An Illinois appellate court applies the statute of repose to bar a legal malpractice action against an attorney for improperly setting up a special needs trust for a client's wife suffering from Alzheimer's disease. Doyle v. Hood (Ill. App. Ct. 2d, No. 2-17-1041, Sept. 28, 2018).
In 2011, attorney Thomas Hood prepared a revocable living trust and will for Harry Doyle. Mr. Doyle signed the two documents on December 15, 2011, and died on January 14, 2012. The living trust established a supplemental trust intended as a special needs trust (SNT) for Mr. Doyle’s wife Patricia O’Malley, who suffered from Alzheimer’s disease. Their son Michael Doyle was trustee of the living trust.
Ms. O’Malley was admitted to a long-term-care facility in late 2013 and an application for Medicaid benefits was filed in July 2014 on her behalf. In February 2016 the Illinois Department of Human Services (DHS) included the money in the supplemental trust among Ms. O’Malley’s assets and imposed a spend-down of $236,437.67. In August 2016, on appeal, DHS approved Ms.

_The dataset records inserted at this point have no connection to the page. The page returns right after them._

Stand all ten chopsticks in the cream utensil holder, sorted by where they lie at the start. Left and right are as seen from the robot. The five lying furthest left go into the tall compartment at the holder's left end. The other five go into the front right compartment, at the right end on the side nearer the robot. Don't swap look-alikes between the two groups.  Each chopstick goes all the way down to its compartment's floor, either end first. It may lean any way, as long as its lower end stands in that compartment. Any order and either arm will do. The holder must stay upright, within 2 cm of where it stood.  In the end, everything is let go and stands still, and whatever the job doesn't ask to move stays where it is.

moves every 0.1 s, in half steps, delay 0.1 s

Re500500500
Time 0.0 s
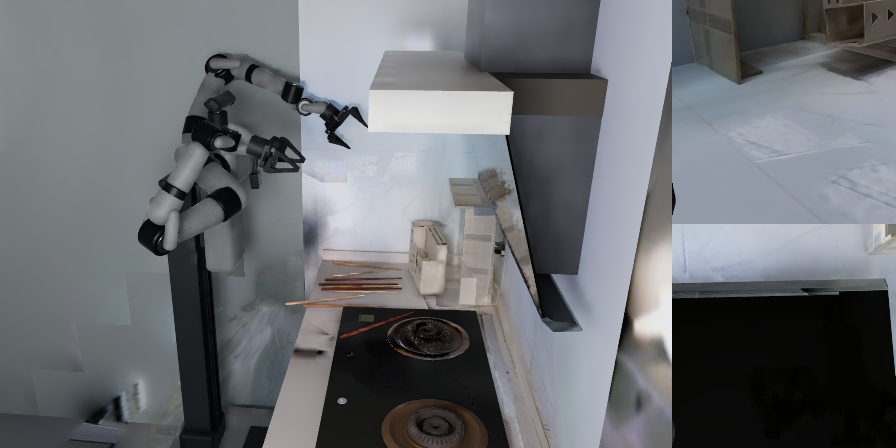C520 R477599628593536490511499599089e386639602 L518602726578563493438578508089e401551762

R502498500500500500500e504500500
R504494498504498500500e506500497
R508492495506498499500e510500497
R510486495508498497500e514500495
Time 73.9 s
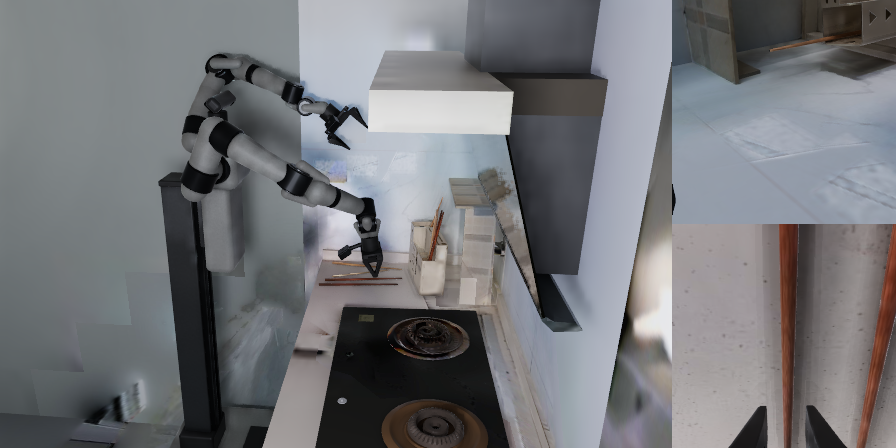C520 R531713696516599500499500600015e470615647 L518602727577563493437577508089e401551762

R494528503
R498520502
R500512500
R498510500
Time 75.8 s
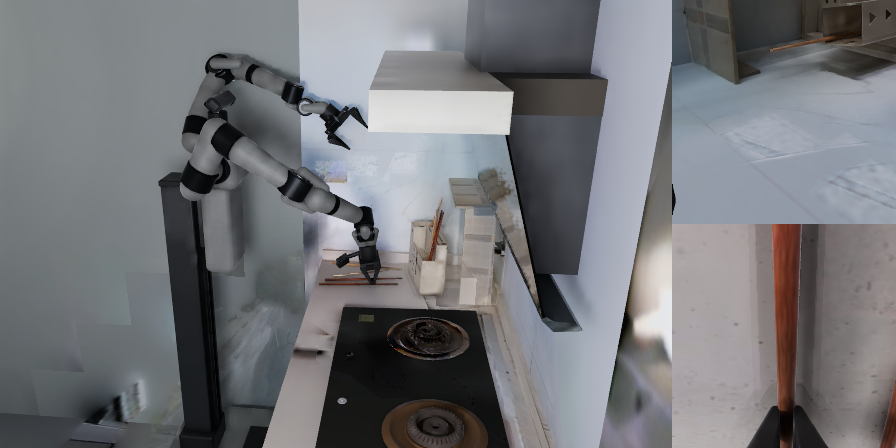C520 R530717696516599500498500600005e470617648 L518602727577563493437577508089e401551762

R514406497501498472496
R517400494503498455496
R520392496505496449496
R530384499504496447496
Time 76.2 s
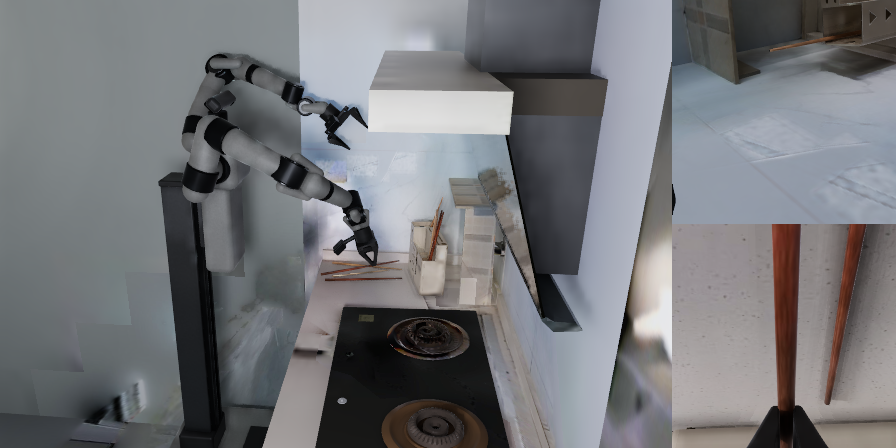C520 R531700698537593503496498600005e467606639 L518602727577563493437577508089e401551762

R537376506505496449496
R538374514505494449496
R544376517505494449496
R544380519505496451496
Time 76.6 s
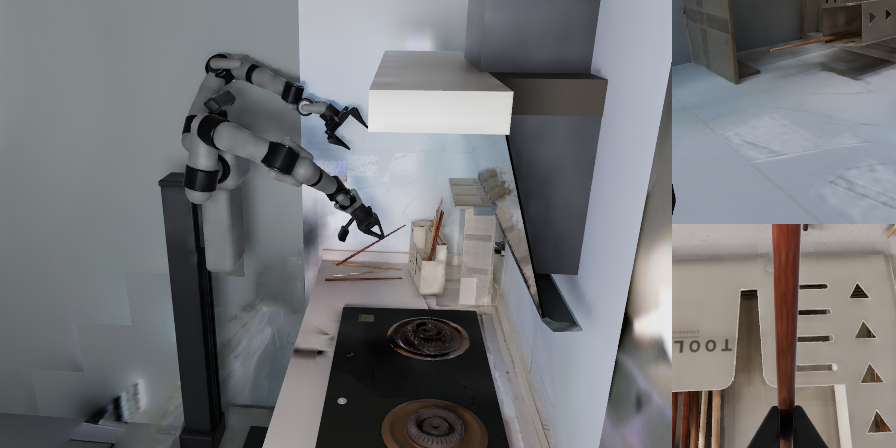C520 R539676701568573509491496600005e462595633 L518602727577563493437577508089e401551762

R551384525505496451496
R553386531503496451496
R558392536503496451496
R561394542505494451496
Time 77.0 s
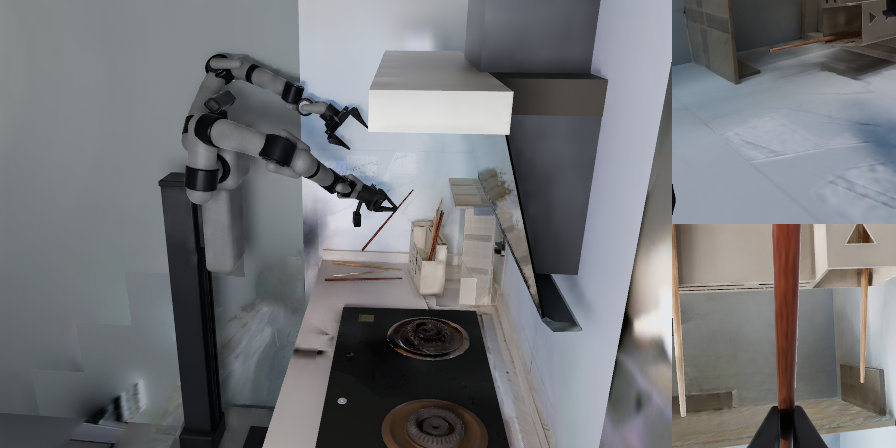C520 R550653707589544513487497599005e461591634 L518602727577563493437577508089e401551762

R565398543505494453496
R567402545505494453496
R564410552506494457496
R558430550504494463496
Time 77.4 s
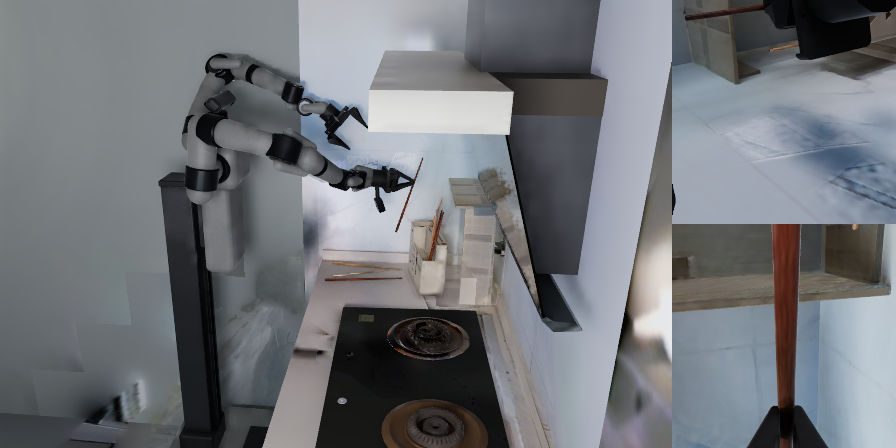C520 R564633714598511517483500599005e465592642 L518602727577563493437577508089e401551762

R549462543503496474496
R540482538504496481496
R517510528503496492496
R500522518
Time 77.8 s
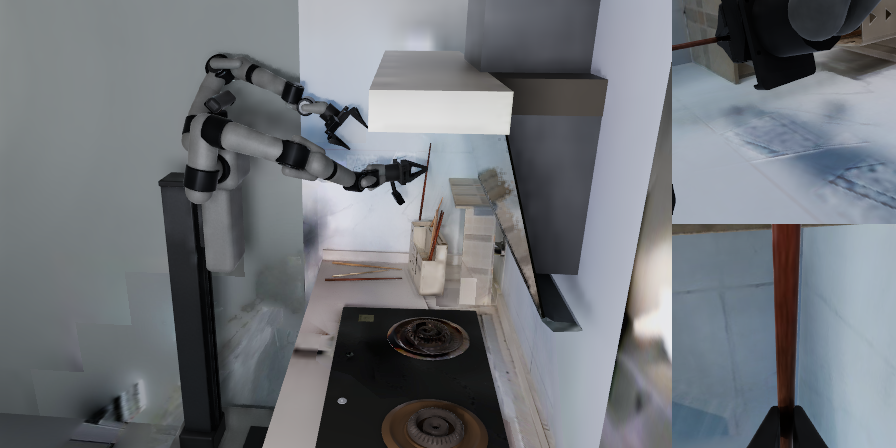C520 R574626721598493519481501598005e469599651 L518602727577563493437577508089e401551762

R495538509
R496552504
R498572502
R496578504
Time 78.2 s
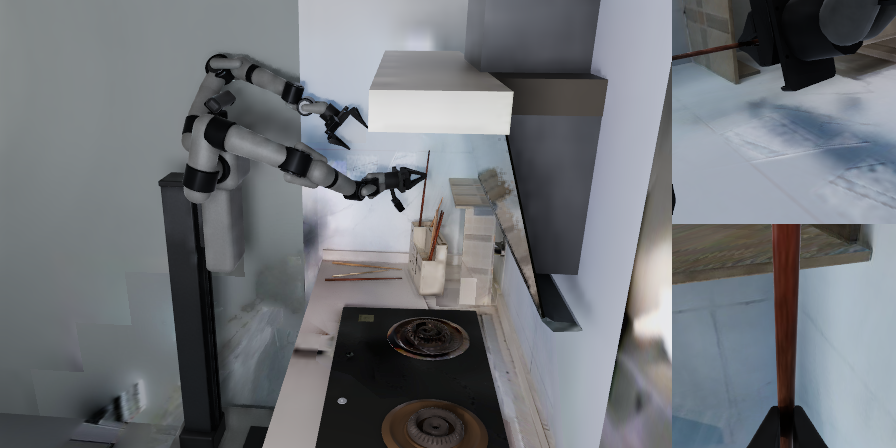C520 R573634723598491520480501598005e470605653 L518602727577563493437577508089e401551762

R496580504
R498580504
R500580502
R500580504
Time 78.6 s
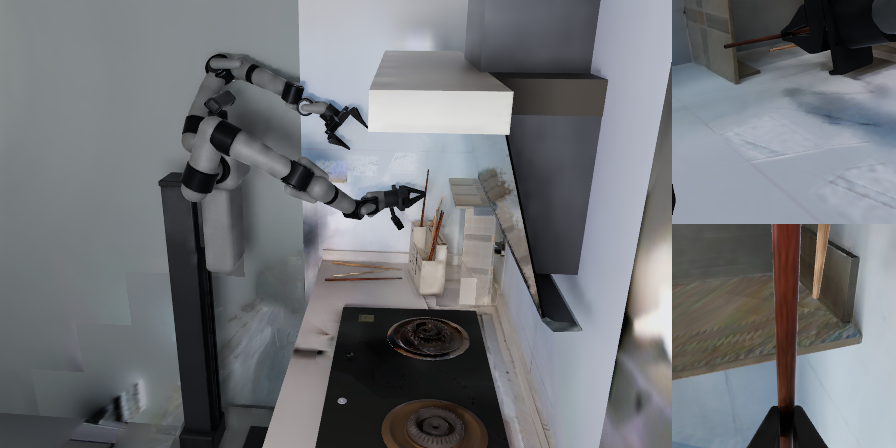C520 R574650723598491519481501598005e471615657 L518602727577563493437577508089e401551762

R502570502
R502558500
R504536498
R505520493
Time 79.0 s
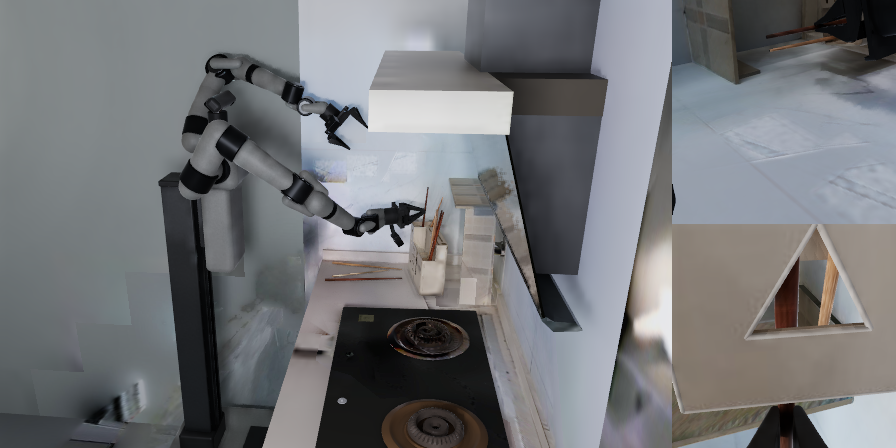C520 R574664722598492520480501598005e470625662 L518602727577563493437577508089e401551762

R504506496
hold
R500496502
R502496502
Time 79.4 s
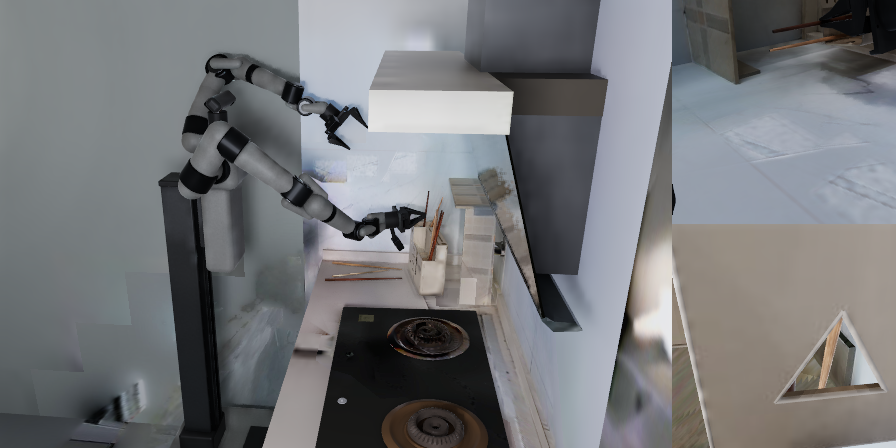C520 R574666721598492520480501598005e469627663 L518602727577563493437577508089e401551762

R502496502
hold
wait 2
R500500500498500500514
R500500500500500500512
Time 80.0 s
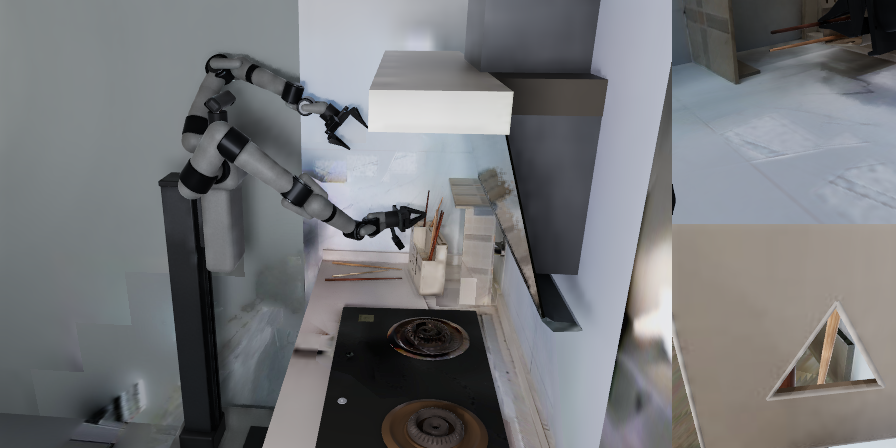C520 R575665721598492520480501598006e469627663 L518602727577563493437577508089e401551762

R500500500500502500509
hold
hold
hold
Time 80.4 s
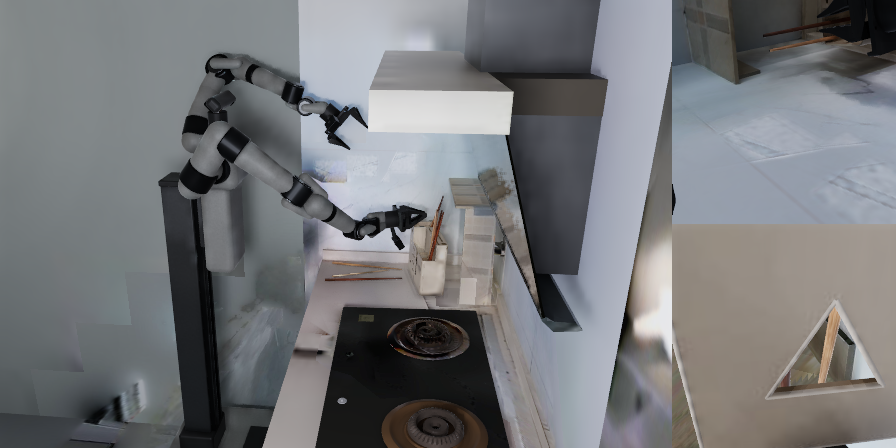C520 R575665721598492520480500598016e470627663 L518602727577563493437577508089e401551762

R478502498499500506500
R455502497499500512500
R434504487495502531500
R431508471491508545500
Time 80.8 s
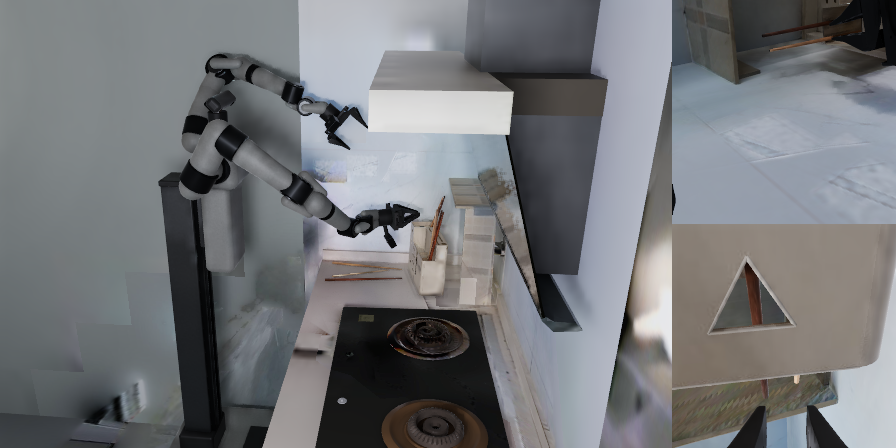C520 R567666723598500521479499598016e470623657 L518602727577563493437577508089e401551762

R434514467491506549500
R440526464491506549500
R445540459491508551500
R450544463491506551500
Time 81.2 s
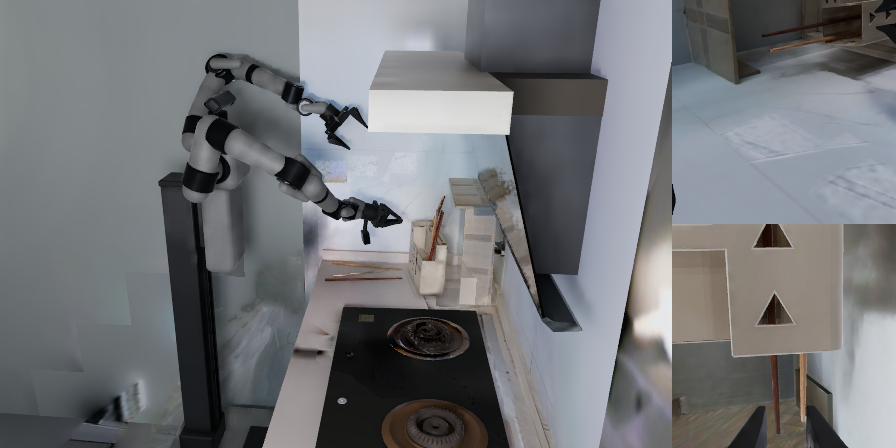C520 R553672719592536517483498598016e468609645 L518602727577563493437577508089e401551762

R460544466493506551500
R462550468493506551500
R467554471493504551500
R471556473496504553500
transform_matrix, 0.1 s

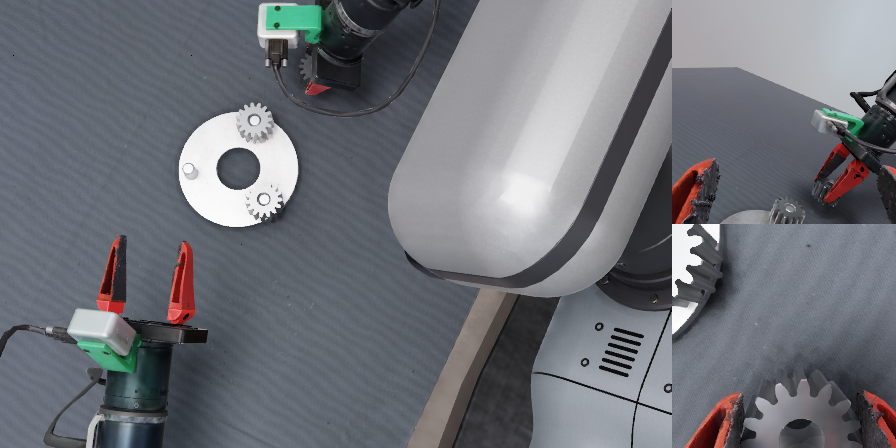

O’Malley’s application for benefits but instead of a spend-down, she was subject to payment of a $234,561 penalty.
Michael sued Attorney Hood in May 2017 claiming that he negligently funded the SNT through the living trust rather than the will. As a result, Michael averred, Ms. O’Malley rather than Mr. Doyle funded the SNT, giving rise to the penalty. Mr. Hood moved to dismiss the case, arguing that the case was time-barred by the two-year repose period contained in Illinois Code of Civil Procedure (Code) section 13-214.3(d). The court agreed and dismissed the case. Michael appealed, arguing, inter alia, that the six-year repose period found in section 13-214.3(c) of the Code applied; that the injury from Mr. Hood’s negligence arose at the time the estate documents were prepared, not upon Mr. Doyle’s death; and that Ms. O’Malley’s disability tolled the repose period.
The Appellate Court of Illinois, Second District, affirms dismissal. Section 13-214.3(d) of the Code shortens to two years the repose period for legal malpractice actions where the injury does not occur until the death of the client to whom the services were provided. The court concludes that the alleged injury to Ms. O’Malley did not occur until Mr. Doyle’s death because he could have revised his living trust and will at any time. It was not until he died, when the living trust became irrevocable and the SNT was funded, that the injury to Ms. O’Malley occurred. The court further finds that Ms. O’Malley’s disability has no impact on time limits to bring suit because she had no authority to sue on the trust’s behalf.